The story of Wilkes-Barre, Pennsylvania’s modern hard-rock stars Breaking Benjamin sports some cruel symmetries, burnt bridges and just rewards. Leaving bona fide opportunity on the table in favor of a big gamble, original members Aaron Fink (guitar) and Mark James Klepaski (bass) left Lifer, a Korn- and Alice in Chains-inspired hard-rock band already signed to Universal, to join forces with Ben Burnley, a hometown songwriter in whom they fiercely believed. These leaps of faith seldom pan out, but this one time it did. The new band, Strangers with Candy, rechristened themselves Breaking Benjamin and immediately began a steady ascent from opener and up-and-comer to headliner and hitmaker, a staple of modern rock radio stations like our own WRRV.

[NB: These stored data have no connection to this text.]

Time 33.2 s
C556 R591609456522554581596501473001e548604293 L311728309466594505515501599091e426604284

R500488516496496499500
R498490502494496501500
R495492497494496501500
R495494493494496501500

Lifer’s eponymous 2001 major-label debut eventually proved to be a swan song as well. But let the record show that Lifer’s singer and songwriter Nick Coyle hardly went gentle into that good night. Coyle got signed again in 2005 with the band Drama Club, built a career as a commercial music composer and released an interesting and surprisingly quiet electro-rock solo record, Sound Makes Waves, in 2014. Good on him.
To position Breaking Benjamin in the modern rock milieu, start with the grunge progenitors that all modern hard-rockers share; add in a healthy dash of dystopian foreboding à la System of a Down; chop and form the heaviest guitars, bass and drums with super-tight glitch editing à la Korn, but without the hip hop undertones; layer space-rock guitar arpeggios and crunch riffs all the day long; make scary screams and growls with your voice every now and then; but most of all, make sure that each and every song comes equipped with a buoyant, radio-ready melody and silky harmonies. Song after song, it is no secret why this band has done as well as it has; Burnley’s tunes bear out Fink and Klepaski’s gamble at every turn.

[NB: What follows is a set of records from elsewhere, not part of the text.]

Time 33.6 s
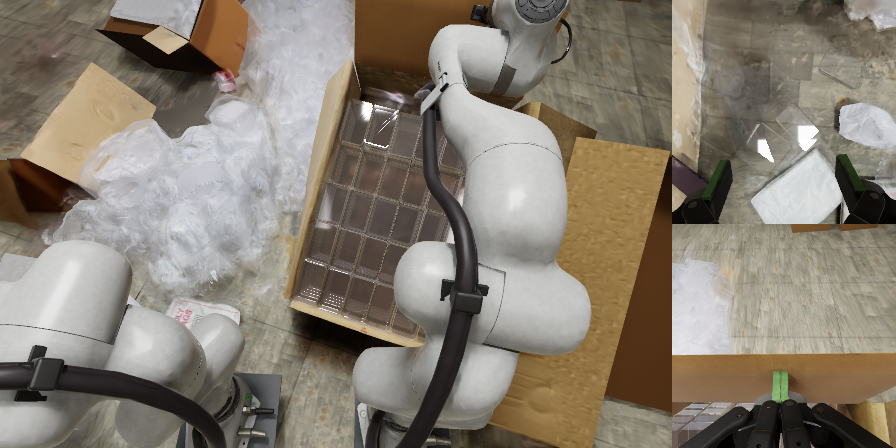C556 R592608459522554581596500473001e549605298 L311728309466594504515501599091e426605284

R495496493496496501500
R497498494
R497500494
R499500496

But what came around went around. Burnley’s alcohol-related hiatus in the early 20-teens was followed by disputes, litigation, a row over an unauthorized remix and the firing of Fink and Klepaski. A renewed Burnley resurfaced with a new lineup and a heavy album, 2015’s Dark before Dawn. Meanwhile, storied veterans reaching their 40s in a young man’s game, Fink has turned up in Gentleman East (1,121 Facebook “likes” as of today, but a really neat and much-more-classic-rock-styled EP), while Klepaski joined the Vampire Factory and released a Gothy metal single, “We Are One.”
Gentlemen, you all rock and should make peace soon, so you can enjoy the story together when you are old. But for now, the newly configured mothership tours on. Breaking Benjamin returns to the Mid-Hudson Civic Center in Poughkeepsie on Friday, September 11 at 8 p.m. as part of the WRRV 20th-anniversary concert series. General admission tickets cost $42.50 in advance, $45 on the day of the show. For tickets and more information, visit www.midhudsonciviccenter.org.
Breaking Benjamin. Friday, September 11, 8 p.m., $42/$45, Mid-Hudson Civic Center, 14 Civic Center Plaza, Poughkeepsie.